IDC's latest report paints a grim picture. The sub-$100 phone is now a money-losing proposition. It is being phased out of existence.

Next week, Apple is expected to show the new floor with its rumored "iPhone 17e." It will be a budget model, but only by Apple's standards. It won't be cheap.

"While memory prices are projected to stabilize by mid-2027, they are unlikely to return to previous level," IDC senior researcher Nabila Popal says, adding that the sub-$100 phone segment will become "permanently uneconomical." Next week, Apple is rumored to announce a new edition of its budget smartphone as the "iPhone 17e," which could give a hint about where things are going. The RAM shortage is going to affect much more than just smartphones as big AI companies like Microsoft, Amazon, OpenAI, and Google continue to buy up most of the available memory chips for use in AI datacenters. We're already seeing the immediate impact of the shortage with price hikes coming for devices from Raspberry Pi, Framework, and even Samsung, but reports suggest that the crunch may push back the launch of certain products, like the PlayStation 6 and Meta's next headset. The memory shortage is expected to impact budget-friendly Android smartphones the most, as the rising costs of components leave them with "no choice but to pass the costs on to end users," Francisco Jeronimo, the vice president for IDC's Worldwide Client Devices, says in the report.

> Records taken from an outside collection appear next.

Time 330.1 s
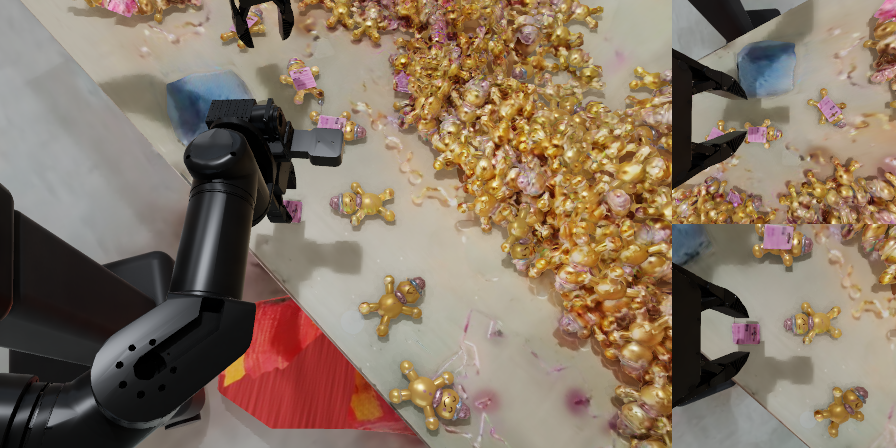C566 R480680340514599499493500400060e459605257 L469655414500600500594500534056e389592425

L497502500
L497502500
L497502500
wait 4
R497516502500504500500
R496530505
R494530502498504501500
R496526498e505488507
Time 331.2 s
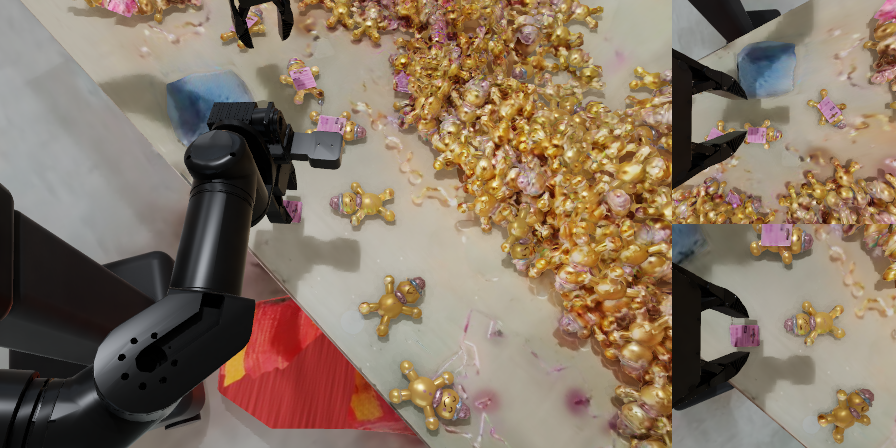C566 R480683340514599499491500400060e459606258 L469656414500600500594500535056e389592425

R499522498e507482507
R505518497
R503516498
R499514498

This is a wholesale realignment. The collapse isn't temporary. IDC says prices stabilize in 2027, not fall.

The old baseline is gone. The squeeze extends far beyond phones. Raspberry Pi and Framework laptops are already getting more expensive.

The PlayStation 6 might be delayed. The entire consumer tech stack is being repriced from the component up. The market isn't shrinking.

It is bifurcating. On one side, premium devices that can absorb the cost. On the other, a vast empty space where affordable technology used to be.

Common Questions Answered

How are smartphone shipments being impacted by current memory costs?

Smartphone shipments are experiencing their steepest decline in a decade, with component costs, especially flash memory prices, playing a significant role in the downturn. The persistent high memory costs are squeezing margins, particularly for budget smartphones under $100, making them increasingly difficult to produce profitably.

What does IDC predict about the future of sub-$100 smartphone segment?

IDC senior researcher Nabila Popal suggests that the sub-$100 phone segment will become 'permanently uneconomical' due to ongoing memory cost pressures. The forecast indicates that while memory prices might stabilize by mid-2027, they are unlikely to return to previous levels, fundamentally changing the economics of budget smartphone production.

How are AI workloads contributing to the smartphone market challenges?

AI-heavy workloads are consuming significant memory supplies, which is exacerbating the RAM shortage and driving up component costs for smartphone manufacturers. This increased demand is not only affecting smartphone production but is expected to impact broader technology markets, with IDC projecting a 12.9 percent decline in shipments in 2026.